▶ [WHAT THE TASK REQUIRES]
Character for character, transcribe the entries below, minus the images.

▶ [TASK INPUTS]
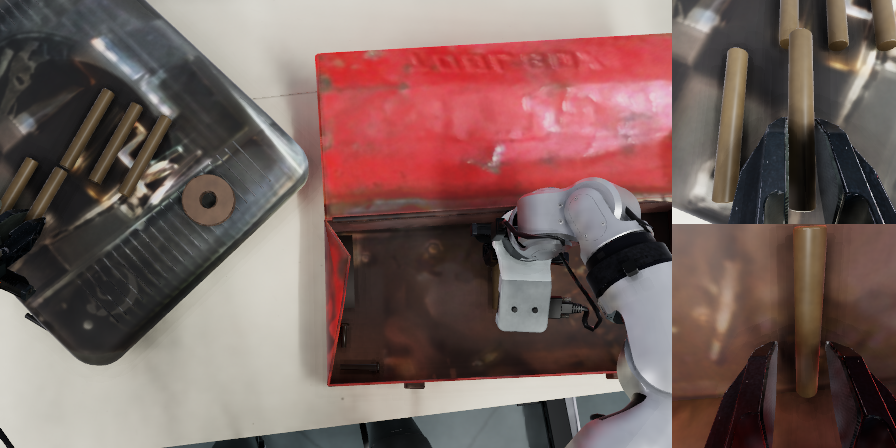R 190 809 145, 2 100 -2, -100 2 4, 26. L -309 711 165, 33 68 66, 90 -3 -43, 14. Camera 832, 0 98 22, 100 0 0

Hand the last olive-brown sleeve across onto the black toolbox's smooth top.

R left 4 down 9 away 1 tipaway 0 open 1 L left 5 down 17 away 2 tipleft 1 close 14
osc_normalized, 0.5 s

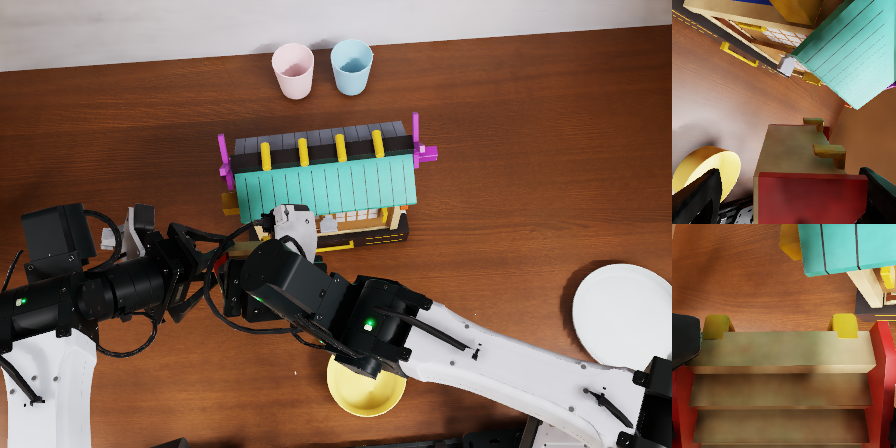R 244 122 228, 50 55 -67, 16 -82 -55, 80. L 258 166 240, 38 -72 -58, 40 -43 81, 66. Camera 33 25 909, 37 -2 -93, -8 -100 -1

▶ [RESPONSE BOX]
R 190 809 145, 2 100 -2, -100 2 4, 26. L -309 711 165, 33 68 66, 90 -3 -43, 14. Camera 832, 0 98 22, 100 0 0

Hand the last olive-brown sleeve across onto the black toolbox's smooth top.

R left 4 down 9 away 1 tipaway 0 open 1 L left 5 down 17 away 2 tipleft 1 close 14
osc_normalized, 0.5 s

R 244 122 228, 50 55 -67, 16 -82 -55, 80. L 258 166 240, 38 -72 -58, 40 -43 81, 66. Camera 33 25 909, 37 -2 -93, -8 -100 -1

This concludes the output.